ALEIDA HIGGINSON: So you can have several days of just kind of background, low-level variation in the space of weather activity. And then suddenly there’ll be a huge eruption on the surface of the Sun. And then that can within a matter of minutes cause all kinds of interference here at Earth, just from the radiation from the Sun.
HOST PADI BOYD: The Sun impacts us here on Earth and it’s also a laboratory for understanding the stars far beyond our solar system. Scientists like Nicky and Aleida are working to unravel the mysteries of our star.
NICKY FOX:… So there are a couple of mysteries that we’ve known about for well over a hundred years. But just, why is the corona this hazy atmosphere, it’s hotter than the surface of the Sun by about 300 times. And that doesn’t make sense. We call it the “Coronal Heating Mystery.” What is it that’s happening that’s actually causing this heating?
HOST PADI BOYD: In 2018, NASA launched a mission to “touch the Sun.”
[MISSION LAUNCH AUDIO: 3…2…1…0. Liftoff of the mighty Delta IV Heavy rocket, with NASA’s Parker Solar Probe.]
HOST PADI BOYD: Parker Solar Probe, a mission headed to explore the unknown. It’s on a voyage of discovery… and it’s looking for some answers to those big questions.
NICKY FOX: Parker Solar Probe is actually flying into the Sun’s corona, making cuts through the Sun’s corona, very close to the Sun, and is already returning amazing data to us.
ALEIDA HIGGINSON: It’s getting closer to the Sun than humankind has ever sent a probe before. And it’s actually going to be touching the very outer layers where the corona transitions to the solar wind and studying the mysteries that are there and trying to understand why is the corona so hot? Why is the Sun’s atmosphere so hot? We think we know where the energy is coming, but we just don’t know how it’s getting there. So that is something that we’re hoping Parker Solar Probe will be able to shed light on and is one of the biggest questions that will probably have some important implications for physics in general as well, not just for space, weather and the Sun.
NICKY FOX: It’s a great time to be a heliophysicist. We’re launching great missions to all these key locations, and so, some people say you know, it’s a new discipline of science, I would say it’s the original discipline of science because everybody looked up at the Sun at some point and wondered what it was and how it affected us and that’s what we study in heliophysics.
[MUSICAL Transition]
HOST PADI BOYD: There are billions of Stars like ours scattered throughout the milky way, but the Sun is incredibly important to us. It’s ours! And it affects so much of what we experience here on Earth.

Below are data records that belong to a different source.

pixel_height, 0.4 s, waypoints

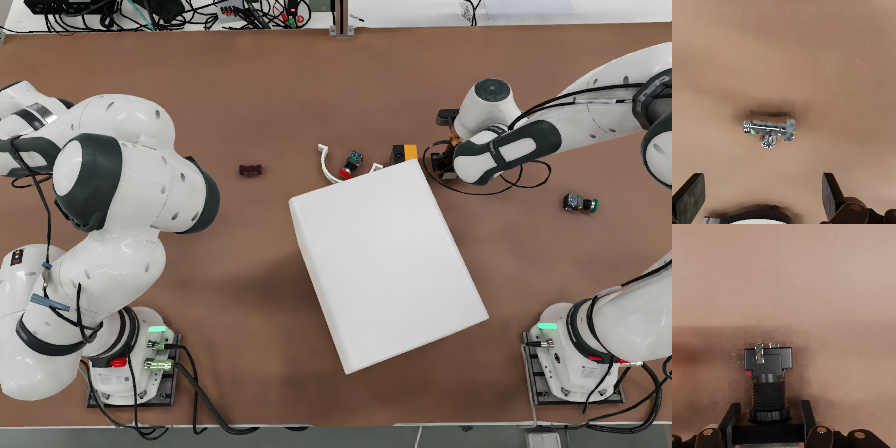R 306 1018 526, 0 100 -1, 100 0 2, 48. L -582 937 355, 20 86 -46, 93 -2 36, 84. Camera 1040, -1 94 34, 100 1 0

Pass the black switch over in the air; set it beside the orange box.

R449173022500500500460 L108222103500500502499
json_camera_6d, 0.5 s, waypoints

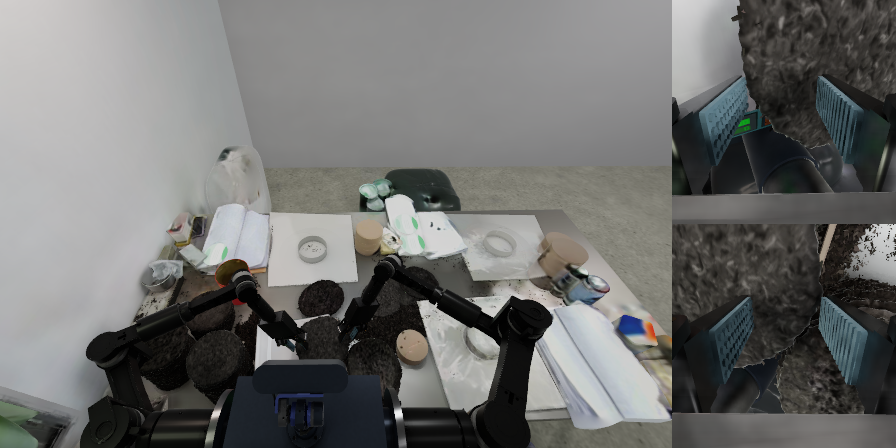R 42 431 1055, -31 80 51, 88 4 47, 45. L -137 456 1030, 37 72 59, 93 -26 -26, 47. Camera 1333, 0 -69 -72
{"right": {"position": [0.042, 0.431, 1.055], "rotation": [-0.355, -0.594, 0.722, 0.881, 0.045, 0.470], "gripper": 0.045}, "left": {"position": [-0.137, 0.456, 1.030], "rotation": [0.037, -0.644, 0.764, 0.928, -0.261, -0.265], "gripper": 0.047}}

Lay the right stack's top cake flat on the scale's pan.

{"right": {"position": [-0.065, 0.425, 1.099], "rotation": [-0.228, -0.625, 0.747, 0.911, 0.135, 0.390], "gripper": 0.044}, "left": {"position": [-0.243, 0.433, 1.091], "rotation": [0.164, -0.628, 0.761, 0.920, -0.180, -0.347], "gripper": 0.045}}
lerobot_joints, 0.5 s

We still have plenty of questions about the star in our backyard. With each day, NASA’s sun scientists gain a new understanding of it… and get a little closer to unraveling its mysteries.

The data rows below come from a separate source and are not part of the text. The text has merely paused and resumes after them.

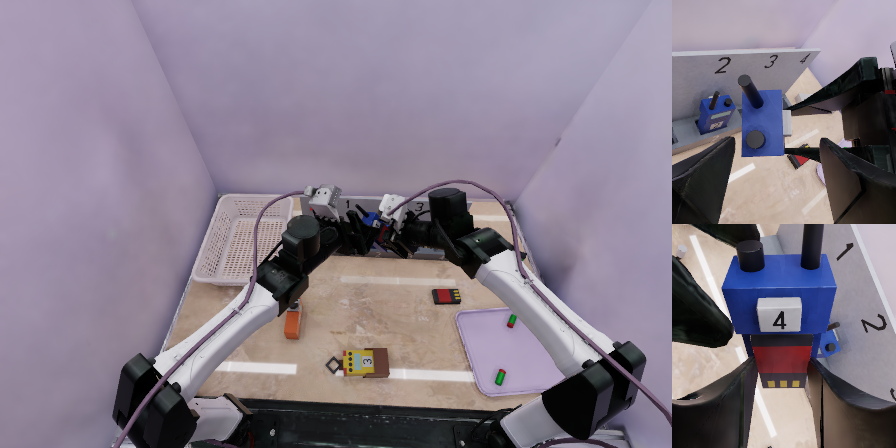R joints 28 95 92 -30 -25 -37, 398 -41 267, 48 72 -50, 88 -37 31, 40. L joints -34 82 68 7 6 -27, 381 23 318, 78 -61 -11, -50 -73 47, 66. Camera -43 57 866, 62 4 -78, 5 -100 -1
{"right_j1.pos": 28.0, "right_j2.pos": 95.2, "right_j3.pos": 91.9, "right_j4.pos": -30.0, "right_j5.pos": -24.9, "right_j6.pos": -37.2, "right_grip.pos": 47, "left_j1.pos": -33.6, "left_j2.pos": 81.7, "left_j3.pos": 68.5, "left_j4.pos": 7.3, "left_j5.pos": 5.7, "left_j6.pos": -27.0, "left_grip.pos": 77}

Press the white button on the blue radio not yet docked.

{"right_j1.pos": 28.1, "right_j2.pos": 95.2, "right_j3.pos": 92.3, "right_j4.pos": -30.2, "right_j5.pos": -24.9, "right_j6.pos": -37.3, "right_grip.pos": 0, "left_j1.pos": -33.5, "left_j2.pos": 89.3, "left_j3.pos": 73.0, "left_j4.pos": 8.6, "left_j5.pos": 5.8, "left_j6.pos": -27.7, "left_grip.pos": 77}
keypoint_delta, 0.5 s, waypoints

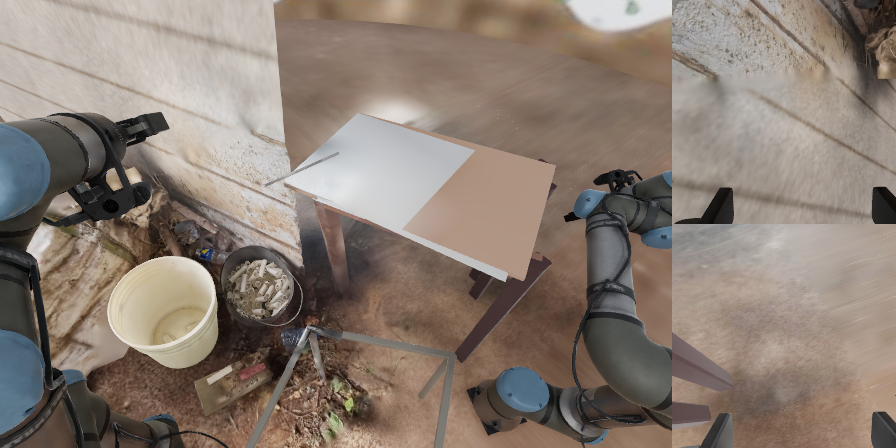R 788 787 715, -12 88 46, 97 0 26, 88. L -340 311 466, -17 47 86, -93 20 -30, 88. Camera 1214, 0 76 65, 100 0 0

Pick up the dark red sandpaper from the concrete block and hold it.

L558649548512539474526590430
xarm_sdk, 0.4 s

[MUSICAL TRANSITION FADE OUT]
HOST PADI BOYD: This is NASA’s Curious Universe. The Curious Universe team includes Elizabeth Tammi and Micheala Sosby. Our executive producer is Katie Atkinson. Special thanks to Karen Fox, Sarah Frazier and The Johns Hopkins University Applied Physics Lab. If you enjoyed this episode, be sure to leave us a rating or review in your podcast app, sharing it with a friend or tweeting about the show @NASA. You can also tag along on more solar adventures by following @NASASun on social media.
HOST PADI BOYD: Thank you for listening to the first season of NASA’s Curious Universe. Our universe is a wild and wonderful place, and we’ve enjoyed exploring it with you! We’re taking a break now, but will be back before you know it. Until then, you can continue exploring the universe and discovering our home planet with NASA by visiting nasa.gov. You can also follow NASA on Twitter, Instagram and Facebook. And, find more NASA podcasts in your app or at nasa.gov/podcasts.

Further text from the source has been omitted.